PNNL

Abstract

General Matrix Multiplication (GEMM) is a fundamental computation pattern in various applications such as Deep Neural Networks and Computer Graphics. GPGPUs play an important role in accelerating GEMM. Nvidia first introduced the Tensor Cores in its Volta Architecture, which has evolved to Turing (second generation) and Ampere (third generation). Tensor Cores can provide significant speed-up over traditional Processing Units (i.e., CUDA cores). Although Tensor Cores share a similar memory hierarchy with CUDA cores, the programmability and performance between CUDA cores and Tensor Cores are significantly different. However, many important details of the Tensor Cores are not released by the GPU vendor. In this paper, we introduce a set of microbenchmarks to expose the unknown characteristics of the Tensor Cores.
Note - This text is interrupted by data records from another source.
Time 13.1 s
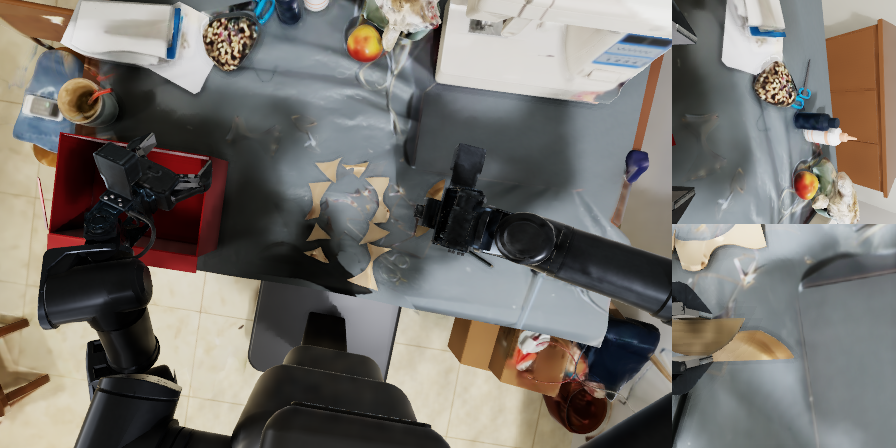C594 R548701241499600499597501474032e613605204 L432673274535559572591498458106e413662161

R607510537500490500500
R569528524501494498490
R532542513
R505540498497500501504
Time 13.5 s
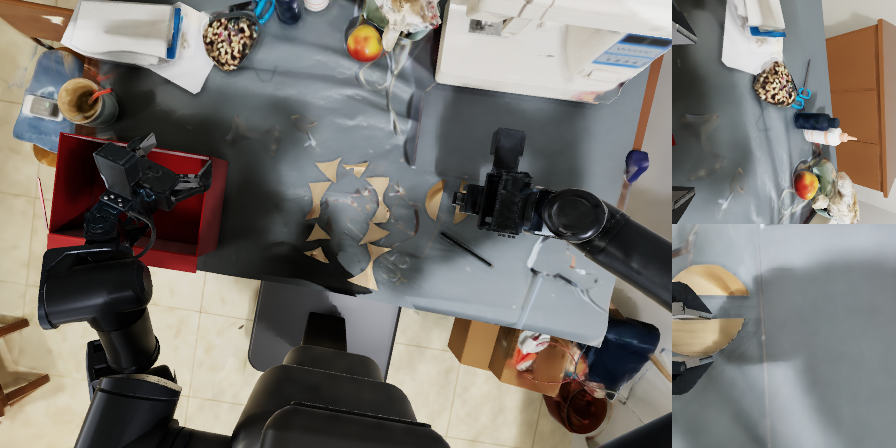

Specifically, we investigate the three main sets of PTX instructions for Tensor Cores – ldmatrix, mma, and mma.sp, and highlight their differences with the CUDA Tensor Cores WMMA APIs, which serve as higher CUDA APIs but can only exploit limited features and power of Tensor Cores. We also study the numeric behaviors of low-precision floating-point data types (TF32, BF16, and FP16) of Tensor Cores computation. Our microbenchmark results offer a better understanding of Nvidia Tensor Cores which can facilitate the optimization of Tensor Cores software and accurate Tensor Cores modeling.